İkinci çeyrek üstünlüğümüzü pekiştirdiğimiz dönem oldu. Rakip ilk çeyrekten daha çok asıldı aslında maça, ama Mirsat kılıcı çekmişti. Her şeyi yaptı. Hücumda ve savunmada çok üst düzey katkı verdi.  Mirsat'ı böyle cengaver gören takım tamamen canlandı. Hakemin verdiği kolay faullerle kenarda kalan Tomas'ın yerine süre alan Kinsey, Mirsat'ın enerjisine dahada yüksek bir enerji ile katkı verdi. Oyunun bu bölümlerinde uzun zamandır beklediğim ve çok özlediğim klas performans geri geldi. Emir aylar sonra döndü. Ve gerçekten seyredilesi pas yeteneğini cömertçe sundu bize. Sahadaki her köşeyi gördü, boş bir adama doğru, boş bir pas yolu varsa,  top ordan geçip potaya ulaşacağı son eli buldu. Böyle bir Emir'le maçlar çok güzel.  Çünkü bir anda diğer 4 oyuncunun da performansı yükseliyor. Emir'in canlandığı 2. çeyrekten sonra oyun Ukiç içinde çok rahat ve keyifli bir hale geldi. Pas yeteneği çok yüksek iki oyuncu rakibin bütün baskısını ortadan kaldırdı.
Artık cin şişeden çıkmıştı ve maç Cholet için bitmek bilmeyen bir kabusa döndü. Sinan Erdem'deki 10000 taraftar unutamayacakları bir takım ve hücum performansı izlediler. Kinsey ve muhteşem smaçları, Kaya'nın acımasız hırsı, Lavrinoviç'in temiz ve çok yönlü oyunu.
Maçtan kalanlar.
Barcelona'nın önünde kazanılmış grup ikinciliği. 28 asist.  Duraklama dönemindeki Lavrinoviç'in dönüşü. Emir'in dönüşü. Moral ve enerji.
Artık ilk 16'dayız. Burada en iyi performansımızla oynamalıyız. Taktiksel ve mental olarak çok üst düzey bir takımımız olduğunu düşünüyorum. Sezonda oynadıkları 3 maç dışında kapasitelerinin %90 ve üstünü kullanıyorlar. Ama bazı teknik eksiklerimiz olduğunu düşünüyorum.

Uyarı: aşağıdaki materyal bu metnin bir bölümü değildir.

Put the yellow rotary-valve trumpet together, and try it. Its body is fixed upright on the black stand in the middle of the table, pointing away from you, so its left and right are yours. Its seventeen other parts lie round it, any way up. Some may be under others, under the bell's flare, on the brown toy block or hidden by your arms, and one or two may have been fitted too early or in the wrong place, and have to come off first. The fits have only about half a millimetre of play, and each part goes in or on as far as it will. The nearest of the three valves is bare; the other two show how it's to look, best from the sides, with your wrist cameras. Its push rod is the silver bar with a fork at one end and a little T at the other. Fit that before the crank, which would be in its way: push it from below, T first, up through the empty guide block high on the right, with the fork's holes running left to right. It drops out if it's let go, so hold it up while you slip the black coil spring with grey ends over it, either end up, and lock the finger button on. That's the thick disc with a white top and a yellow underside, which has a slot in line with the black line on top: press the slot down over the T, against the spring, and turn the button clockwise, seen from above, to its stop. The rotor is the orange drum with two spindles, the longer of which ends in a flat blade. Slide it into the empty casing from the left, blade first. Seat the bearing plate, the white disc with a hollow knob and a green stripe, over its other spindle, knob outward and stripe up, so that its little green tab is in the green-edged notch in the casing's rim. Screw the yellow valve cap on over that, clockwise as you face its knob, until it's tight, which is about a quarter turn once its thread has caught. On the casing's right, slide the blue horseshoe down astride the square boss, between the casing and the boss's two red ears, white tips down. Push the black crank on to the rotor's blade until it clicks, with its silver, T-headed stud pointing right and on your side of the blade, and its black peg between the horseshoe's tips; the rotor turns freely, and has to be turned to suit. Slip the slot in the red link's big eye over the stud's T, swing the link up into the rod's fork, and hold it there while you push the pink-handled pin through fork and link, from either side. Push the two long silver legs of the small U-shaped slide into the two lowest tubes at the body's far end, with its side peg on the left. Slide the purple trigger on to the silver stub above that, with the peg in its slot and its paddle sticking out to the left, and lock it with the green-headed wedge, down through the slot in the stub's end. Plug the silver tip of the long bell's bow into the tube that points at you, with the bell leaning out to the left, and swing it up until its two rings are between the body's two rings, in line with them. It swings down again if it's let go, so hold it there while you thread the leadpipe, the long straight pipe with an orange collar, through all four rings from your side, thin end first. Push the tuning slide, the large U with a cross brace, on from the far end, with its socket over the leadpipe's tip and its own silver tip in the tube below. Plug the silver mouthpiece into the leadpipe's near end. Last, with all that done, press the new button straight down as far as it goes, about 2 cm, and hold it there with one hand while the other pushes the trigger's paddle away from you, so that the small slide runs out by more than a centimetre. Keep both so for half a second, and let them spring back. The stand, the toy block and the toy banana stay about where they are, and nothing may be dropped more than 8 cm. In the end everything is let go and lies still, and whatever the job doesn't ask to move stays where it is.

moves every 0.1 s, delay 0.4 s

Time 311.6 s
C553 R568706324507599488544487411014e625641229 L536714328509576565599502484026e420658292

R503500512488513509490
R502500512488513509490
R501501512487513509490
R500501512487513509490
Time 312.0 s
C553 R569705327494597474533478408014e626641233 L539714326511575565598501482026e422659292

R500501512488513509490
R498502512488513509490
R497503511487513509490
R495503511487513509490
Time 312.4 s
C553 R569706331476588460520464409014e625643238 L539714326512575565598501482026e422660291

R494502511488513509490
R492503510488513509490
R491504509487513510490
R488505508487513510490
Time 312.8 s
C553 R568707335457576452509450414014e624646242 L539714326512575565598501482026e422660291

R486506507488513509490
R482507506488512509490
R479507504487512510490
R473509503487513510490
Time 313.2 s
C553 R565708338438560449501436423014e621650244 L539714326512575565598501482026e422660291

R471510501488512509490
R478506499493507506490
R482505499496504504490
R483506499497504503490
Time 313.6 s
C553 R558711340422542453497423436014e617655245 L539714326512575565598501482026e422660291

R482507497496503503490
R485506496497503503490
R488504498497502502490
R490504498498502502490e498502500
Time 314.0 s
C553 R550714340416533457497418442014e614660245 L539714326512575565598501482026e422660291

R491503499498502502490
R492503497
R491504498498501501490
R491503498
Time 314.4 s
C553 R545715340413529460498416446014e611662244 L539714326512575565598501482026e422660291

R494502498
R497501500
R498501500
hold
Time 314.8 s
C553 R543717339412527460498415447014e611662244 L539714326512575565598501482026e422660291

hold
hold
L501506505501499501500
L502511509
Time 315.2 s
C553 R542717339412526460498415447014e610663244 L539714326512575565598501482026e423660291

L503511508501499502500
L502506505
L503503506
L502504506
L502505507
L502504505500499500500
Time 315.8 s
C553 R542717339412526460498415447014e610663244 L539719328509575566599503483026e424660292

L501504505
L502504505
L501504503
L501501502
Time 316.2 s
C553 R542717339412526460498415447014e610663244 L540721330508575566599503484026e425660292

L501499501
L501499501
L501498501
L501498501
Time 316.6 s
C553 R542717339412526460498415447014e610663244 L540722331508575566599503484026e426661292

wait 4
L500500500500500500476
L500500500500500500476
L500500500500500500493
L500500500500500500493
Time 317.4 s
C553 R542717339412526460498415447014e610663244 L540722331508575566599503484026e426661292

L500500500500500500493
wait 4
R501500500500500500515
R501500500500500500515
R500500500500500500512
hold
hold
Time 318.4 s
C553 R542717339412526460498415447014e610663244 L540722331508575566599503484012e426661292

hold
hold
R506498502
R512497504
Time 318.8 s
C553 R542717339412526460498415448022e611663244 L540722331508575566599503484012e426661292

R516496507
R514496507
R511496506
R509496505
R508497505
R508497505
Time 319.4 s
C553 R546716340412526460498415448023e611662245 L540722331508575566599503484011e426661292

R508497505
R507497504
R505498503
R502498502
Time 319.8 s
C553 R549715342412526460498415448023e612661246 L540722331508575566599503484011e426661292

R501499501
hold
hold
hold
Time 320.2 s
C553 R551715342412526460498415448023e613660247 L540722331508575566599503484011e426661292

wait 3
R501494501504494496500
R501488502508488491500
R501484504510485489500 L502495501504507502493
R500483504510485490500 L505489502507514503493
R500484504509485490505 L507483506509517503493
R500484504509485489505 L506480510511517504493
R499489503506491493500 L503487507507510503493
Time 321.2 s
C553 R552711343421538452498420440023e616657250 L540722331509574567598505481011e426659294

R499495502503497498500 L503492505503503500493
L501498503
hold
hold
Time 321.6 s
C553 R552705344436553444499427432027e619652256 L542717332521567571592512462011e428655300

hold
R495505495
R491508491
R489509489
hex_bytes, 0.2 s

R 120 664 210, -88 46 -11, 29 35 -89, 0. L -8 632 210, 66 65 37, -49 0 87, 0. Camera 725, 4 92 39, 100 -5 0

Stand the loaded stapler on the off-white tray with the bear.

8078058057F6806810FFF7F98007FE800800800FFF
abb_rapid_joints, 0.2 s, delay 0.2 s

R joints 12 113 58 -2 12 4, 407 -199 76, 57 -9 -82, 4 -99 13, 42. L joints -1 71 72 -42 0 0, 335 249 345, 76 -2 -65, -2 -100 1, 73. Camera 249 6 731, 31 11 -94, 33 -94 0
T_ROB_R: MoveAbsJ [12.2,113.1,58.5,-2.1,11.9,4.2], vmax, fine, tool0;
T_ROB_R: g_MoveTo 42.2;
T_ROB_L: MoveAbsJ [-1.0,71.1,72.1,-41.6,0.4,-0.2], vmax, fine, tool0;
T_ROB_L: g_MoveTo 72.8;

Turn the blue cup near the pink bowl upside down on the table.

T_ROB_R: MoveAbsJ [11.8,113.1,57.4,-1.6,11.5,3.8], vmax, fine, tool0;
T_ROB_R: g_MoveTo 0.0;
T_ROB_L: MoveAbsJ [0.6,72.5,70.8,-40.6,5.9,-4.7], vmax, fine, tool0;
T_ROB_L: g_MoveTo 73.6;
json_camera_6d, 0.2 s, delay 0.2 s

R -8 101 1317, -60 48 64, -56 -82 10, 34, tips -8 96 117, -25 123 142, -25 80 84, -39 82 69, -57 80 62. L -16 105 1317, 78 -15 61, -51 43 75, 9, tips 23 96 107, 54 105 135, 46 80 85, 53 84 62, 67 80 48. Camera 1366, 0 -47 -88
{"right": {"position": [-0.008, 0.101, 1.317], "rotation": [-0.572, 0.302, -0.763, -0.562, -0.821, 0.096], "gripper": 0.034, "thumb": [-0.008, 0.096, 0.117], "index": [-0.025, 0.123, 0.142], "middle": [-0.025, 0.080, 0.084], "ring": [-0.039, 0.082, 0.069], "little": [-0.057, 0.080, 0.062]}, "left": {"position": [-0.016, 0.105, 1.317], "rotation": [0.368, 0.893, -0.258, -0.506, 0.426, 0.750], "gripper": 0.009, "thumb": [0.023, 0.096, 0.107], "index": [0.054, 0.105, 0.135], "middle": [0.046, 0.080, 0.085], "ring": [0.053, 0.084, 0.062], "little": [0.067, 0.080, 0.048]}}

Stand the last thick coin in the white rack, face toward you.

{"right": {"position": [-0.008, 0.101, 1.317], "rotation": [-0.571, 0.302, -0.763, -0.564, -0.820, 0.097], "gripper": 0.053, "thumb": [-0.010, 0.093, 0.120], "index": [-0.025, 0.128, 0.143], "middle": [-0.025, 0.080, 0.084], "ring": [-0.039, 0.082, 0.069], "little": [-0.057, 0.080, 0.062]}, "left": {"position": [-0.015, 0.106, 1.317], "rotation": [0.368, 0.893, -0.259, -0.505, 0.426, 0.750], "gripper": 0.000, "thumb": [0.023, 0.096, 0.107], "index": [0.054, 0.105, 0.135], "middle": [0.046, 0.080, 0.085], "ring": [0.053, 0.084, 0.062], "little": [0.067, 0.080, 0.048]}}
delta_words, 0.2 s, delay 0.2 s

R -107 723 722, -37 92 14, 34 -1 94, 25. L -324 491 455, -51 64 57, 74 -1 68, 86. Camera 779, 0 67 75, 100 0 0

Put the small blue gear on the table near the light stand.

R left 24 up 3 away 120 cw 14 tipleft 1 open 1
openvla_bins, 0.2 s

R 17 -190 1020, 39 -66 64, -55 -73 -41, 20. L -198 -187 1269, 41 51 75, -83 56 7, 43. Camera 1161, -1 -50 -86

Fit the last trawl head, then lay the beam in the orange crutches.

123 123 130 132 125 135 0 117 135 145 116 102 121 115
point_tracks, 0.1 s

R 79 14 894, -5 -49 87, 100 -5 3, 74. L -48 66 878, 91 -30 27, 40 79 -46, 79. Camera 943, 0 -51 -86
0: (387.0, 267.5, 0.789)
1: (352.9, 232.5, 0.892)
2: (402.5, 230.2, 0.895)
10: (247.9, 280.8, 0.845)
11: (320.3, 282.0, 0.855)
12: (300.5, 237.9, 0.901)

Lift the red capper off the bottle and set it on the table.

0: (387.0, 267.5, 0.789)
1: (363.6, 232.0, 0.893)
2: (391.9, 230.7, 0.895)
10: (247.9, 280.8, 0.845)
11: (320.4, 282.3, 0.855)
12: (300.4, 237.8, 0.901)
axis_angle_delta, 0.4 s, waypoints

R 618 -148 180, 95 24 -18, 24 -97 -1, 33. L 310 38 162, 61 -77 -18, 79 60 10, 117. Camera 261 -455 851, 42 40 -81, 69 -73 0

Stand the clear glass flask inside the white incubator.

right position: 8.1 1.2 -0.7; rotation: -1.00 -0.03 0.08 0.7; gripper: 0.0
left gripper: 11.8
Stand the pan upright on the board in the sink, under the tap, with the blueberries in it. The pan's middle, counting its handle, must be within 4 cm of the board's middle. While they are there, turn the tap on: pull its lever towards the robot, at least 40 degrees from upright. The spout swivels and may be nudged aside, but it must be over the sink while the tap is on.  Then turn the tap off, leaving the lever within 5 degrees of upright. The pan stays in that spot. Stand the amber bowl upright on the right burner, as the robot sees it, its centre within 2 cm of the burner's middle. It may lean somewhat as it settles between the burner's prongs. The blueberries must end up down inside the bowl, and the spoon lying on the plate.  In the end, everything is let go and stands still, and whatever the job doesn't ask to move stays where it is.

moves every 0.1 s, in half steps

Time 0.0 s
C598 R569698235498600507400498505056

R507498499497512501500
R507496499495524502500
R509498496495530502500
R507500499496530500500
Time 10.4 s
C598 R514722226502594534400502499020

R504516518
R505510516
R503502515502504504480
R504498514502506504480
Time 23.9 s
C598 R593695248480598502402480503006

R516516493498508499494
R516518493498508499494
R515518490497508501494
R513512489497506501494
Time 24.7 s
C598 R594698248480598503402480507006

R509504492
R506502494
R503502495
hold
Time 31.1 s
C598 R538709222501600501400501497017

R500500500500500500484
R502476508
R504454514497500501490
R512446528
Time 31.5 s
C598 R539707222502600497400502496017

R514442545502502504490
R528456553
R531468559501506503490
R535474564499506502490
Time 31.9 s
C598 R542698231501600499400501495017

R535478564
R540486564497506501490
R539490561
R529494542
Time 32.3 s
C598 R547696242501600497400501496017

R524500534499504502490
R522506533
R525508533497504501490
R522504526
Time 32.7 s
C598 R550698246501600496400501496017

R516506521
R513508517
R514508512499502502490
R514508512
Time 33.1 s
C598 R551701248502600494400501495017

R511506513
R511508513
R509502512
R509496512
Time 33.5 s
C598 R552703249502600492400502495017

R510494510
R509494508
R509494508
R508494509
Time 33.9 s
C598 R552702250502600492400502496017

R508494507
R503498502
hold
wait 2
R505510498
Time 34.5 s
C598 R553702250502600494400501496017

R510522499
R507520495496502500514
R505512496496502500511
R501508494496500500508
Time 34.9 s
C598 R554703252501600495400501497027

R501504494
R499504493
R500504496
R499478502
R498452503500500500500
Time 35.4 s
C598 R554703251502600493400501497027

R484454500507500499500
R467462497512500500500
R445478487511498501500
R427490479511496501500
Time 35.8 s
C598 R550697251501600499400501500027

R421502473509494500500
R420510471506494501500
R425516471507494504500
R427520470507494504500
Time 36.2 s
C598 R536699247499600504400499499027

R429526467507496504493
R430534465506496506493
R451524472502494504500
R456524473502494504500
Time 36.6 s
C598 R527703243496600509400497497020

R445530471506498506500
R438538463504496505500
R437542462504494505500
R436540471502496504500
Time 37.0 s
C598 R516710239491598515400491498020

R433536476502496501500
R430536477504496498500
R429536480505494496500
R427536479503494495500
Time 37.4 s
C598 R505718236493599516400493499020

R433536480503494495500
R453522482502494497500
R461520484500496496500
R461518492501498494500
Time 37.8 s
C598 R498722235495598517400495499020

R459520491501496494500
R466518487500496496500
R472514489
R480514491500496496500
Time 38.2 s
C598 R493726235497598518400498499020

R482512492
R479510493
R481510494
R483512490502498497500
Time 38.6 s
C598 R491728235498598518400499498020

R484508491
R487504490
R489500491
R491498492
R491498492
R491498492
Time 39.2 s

Oyunumuzu oturtamadığımız dakikalarda kendi pozisyonunu yaratıp skor bulan istikrarlı bir dış oyuncu eksiğimiz var.  Bu özelliklere sahip Ukiç kariyerinin en iyi oyunlarını oynadı bu sezon. Ve ne yazık ki aynı seviyede oynayan  Ukiç'e ihtiyacımız var.
Pota altında uzun, sert ve atletik bir oyuncuya ihtiyacımız var. Hem içeri yapılan penetrelerde hem savunma ribauntlarında bize sorun yaratabilecek takımlarla karşılaşabiliriz. Bunlar riskler, rakiplerimiz oyunlarını bunun üstüne kurmaya çalışacaktır. Umalım ki ilerleyen haftalarda, takım kendini bu zaaflarını kapatma konusunda geliştirsin.
Yazının sonu. Her pozisyonun hakkını veren, her topa bütün gücüyle saldıran, kendi istatistiklerini değil takımı düşünen bu oyuncuları seviyorum. Kaybedebilirler, yeter ki böyle kaybetsinler.

2 yorum:

Adsız dedi ki...

takımın gard ve 5 numara bölgelerinde hala sıkıntı var ve bu yalnız transferle çözülebilir , oraya adam devrişmekle olmuyor ,may de aranılan kan değil , transfer olmazsa FB en fazla ilk sekize kalır ötesine geçemez...

Sıradanbirblog dedi ki...

Ne yazıkki özellikle 5 numara konusunda sana katılıyorum.